Some results from our tournament simulations stand out:

With the exception of Michigan State, the actual Final Four teams were among the most probable to reach that round according to our model. Our model gave Michigan State very little at any round after the first.
We were clearly unable to foresee Virginia’s and Villanova’s early losses in the tournament. In our simulations, they advanced to the Sweet 16 75% and 88% of the time (respectively). The teams that beat them (Michigan State and North Carolina State) had correspondingly low probabilities of victory in our simulations.
Based on pre-tournament data, Michigan State reaching the Final Four is the unlikeliest observed outcome in terms of our simulation. The numbers show that Tom Izzo (MSU’s coach) is known to outperform in the NCAA Tournament. Adding a “coached by Tom Izzo” dummy variable may have been the single best thing we could have done to improve our model.
The University of Alabama-Birmingham’s upset of Iowa State was the biggest upset in terms of our simulation prediction.
Lowly Harvard had little chance against North Carolina, let alone potential later tournament matchups. They did, however, manage to make the Final Four 4 times in our simulation (0.2% of the time).

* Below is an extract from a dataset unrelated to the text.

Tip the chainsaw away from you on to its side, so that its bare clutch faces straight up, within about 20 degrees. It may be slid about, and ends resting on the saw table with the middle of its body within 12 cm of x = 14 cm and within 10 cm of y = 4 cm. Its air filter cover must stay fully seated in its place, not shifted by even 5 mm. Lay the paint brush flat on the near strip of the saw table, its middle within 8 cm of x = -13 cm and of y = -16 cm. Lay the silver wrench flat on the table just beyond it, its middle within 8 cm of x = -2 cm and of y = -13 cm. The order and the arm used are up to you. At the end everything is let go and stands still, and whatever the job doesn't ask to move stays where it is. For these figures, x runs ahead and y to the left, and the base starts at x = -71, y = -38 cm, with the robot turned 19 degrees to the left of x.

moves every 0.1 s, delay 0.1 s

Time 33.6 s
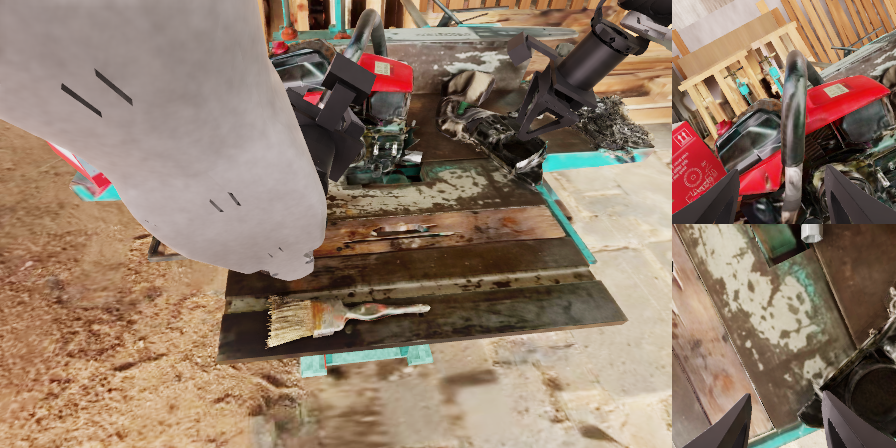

Ultimately, our simulations proved satisfying in some regards and less so in others. The latter cases illustrate the Madness of March: in a big enough tournament field, even the unlikeliest team has a chance to prevail. The 1998 women’s Crimson-Cardinal matchup shows that anything can happen.

Certain tournament rounds are particularly interesting for analysis: the Final Four and championship game. We were interested in how our model would perform when predicting the actual Final Four (Kentucky, Wisconsin, Michigan State, and Duke), as well as Duke’s besting of Wisconsin in the championship game. As only a small number of our simulations from above might actually feature these matchups, we opted to re-simulate both rounds using our entire posterior sample.

As expected, even when Michigan State had reached the Final Four, its chances of advancing to—or winning—the championship were remote. According to our model, Duke’s real-life victory was not a surprise. However, our model predicted a Kentucky victory over Wisconsin, and that either of those two teams would defeat Duke. Wisconsin’s victory over Kentucky and Duke’s win in the championship was therefore the unlikeliest of all outcomes that featured a Michigan State loss. Simulating the actual championship matchup, Wisconsin beat Duke 65% of the time in our simulations.